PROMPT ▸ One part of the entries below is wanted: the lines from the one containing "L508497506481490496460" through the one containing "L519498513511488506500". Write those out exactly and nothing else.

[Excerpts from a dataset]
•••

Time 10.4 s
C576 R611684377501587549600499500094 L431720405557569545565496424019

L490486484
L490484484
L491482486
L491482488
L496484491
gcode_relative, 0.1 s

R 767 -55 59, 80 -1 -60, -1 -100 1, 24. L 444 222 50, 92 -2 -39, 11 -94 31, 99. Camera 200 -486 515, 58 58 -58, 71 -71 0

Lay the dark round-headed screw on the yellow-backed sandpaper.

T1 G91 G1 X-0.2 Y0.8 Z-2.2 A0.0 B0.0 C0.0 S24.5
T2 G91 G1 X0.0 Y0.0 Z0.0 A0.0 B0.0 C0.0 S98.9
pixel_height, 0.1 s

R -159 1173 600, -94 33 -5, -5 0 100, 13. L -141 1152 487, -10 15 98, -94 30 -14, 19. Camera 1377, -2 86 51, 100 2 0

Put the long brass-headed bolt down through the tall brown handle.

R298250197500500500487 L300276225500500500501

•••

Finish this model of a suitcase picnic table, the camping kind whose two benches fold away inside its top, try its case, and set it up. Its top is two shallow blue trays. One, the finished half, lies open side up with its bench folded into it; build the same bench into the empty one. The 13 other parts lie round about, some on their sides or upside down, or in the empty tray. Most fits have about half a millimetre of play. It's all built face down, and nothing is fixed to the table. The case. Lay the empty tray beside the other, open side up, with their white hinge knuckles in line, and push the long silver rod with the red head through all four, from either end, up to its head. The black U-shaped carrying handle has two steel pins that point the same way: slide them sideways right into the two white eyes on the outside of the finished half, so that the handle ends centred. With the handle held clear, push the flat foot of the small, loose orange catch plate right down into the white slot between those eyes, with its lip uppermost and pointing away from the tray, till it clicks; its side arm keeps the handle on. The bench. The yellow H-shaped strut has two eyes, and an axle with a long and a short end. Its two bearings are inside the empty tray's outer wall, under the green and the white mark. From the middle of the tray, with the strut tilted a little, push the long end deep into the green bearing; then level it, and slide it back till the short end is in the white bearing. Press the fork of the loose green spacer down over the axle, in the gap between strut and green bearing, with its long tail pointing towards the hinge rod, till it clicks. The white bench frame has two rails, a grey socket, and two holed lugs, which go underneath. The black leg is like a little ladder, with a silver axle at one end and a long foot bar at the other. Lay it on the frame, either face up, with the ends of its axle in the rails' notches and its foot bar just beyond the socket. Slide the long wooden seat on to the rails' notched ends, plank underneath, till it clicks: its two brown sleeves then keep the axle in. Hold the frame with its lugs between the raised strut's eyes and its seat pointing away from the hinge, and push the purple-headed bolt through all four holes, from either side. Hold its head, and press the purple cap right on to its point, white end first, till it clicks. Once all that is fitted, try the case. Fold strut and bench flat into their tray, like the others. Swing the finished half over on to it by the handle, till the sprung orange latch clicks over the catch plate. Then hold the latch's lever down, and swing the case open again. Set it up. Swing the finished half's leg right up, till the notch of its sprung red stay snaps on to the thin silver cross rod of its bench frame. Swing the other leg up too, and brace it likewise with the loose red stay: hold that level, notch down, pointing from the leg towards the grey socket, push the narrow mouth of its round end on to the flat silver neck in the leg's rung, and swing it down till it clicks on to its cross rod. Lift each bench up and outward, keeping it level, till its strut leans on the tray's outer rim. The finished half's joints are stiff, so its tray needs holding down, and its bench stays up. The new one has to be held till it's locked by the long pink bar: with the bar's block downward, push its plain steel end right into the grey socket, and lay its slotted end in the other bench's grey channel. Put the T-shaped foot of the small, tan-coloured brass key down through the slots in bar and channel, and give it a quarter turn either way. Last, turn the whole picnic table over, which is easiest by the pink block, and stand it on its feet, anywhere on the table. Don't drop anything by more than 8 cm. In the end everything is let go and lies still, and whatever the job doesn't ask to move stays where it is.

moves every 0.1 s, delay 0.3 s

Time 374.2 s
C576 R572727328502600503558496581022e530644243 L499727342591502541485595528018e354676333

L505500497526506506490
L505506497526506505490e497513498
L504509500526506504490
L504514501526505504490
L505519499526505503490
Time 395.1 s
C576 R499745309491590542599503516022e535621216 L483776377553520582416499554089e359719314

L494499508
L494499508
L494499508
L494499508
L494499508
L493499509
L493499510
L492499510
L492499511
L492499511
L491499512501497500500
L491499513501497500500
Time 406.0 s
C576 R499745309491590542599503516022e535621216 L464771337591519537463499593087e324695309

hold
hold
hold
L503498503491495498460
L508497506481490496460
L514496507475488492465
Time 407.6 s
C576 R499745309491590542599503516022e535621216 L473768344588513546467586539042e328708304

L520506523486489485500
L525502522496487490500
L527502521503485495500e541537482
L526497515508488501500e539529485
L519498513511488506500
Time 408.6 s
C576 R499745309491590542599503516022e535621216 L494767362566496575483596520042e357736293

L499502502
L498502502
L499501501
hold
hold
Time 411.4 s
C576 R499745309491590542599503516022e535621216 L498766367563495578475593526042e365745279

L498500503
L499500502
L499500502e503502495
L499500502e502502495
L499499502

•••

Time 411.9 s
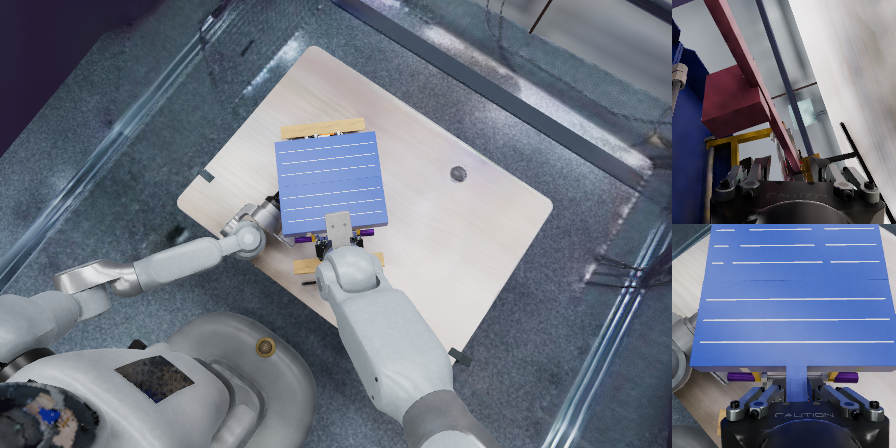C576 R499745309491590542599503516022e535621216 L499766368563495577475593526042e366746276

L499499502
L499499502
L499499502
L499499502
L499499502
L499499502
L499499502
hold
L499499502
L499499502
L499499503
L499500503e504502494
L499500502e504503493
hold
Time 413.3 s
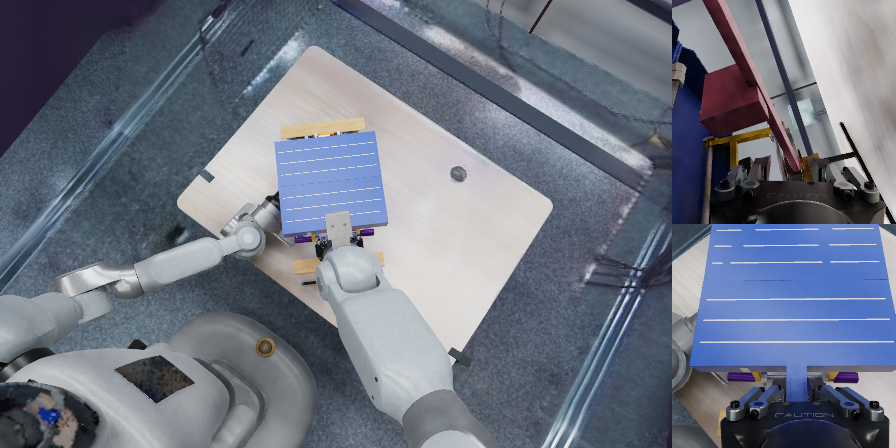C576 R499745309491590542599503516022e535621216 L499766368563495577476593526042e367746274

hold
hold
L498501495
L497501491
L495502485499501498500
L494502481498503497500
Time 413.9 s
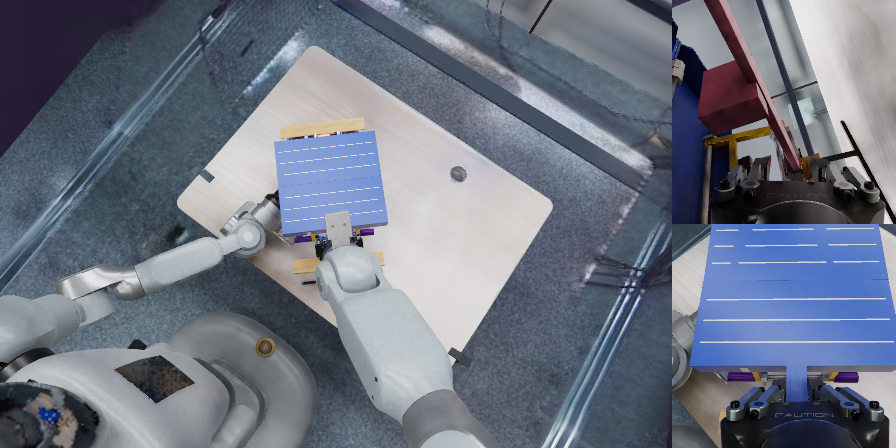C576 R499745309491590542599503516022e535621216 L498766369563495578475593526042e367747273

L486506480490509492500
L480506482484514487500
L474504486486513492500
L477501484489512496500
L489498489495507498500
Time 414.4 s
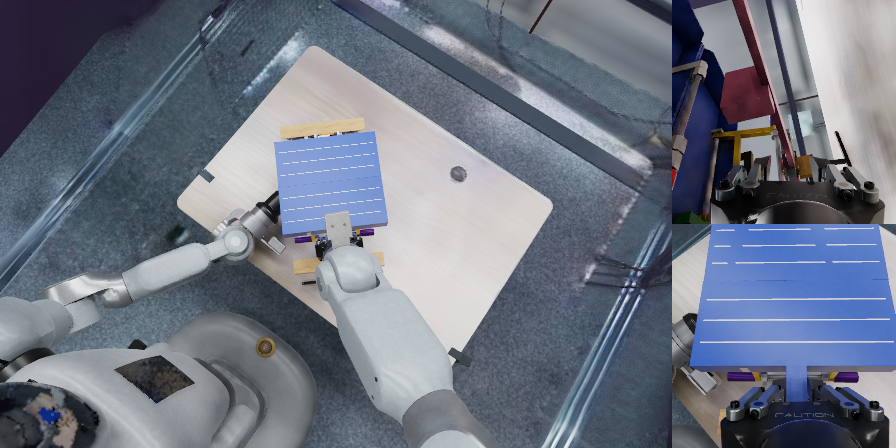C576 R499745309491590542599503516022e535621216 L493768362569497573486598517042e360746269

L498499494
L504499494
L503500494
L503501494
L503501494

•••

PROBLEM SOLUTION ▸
L508497506481490496460
L514496507475488492465
Time 407.6 s
C576 R499745309491590542599503516022e535621216 L473768344588513546467586539042e328708304

L520506523486489485500
L525502522496487490500
L527502521503485495500e541537482
L526497515508488501500e539529485
L519498513511488506500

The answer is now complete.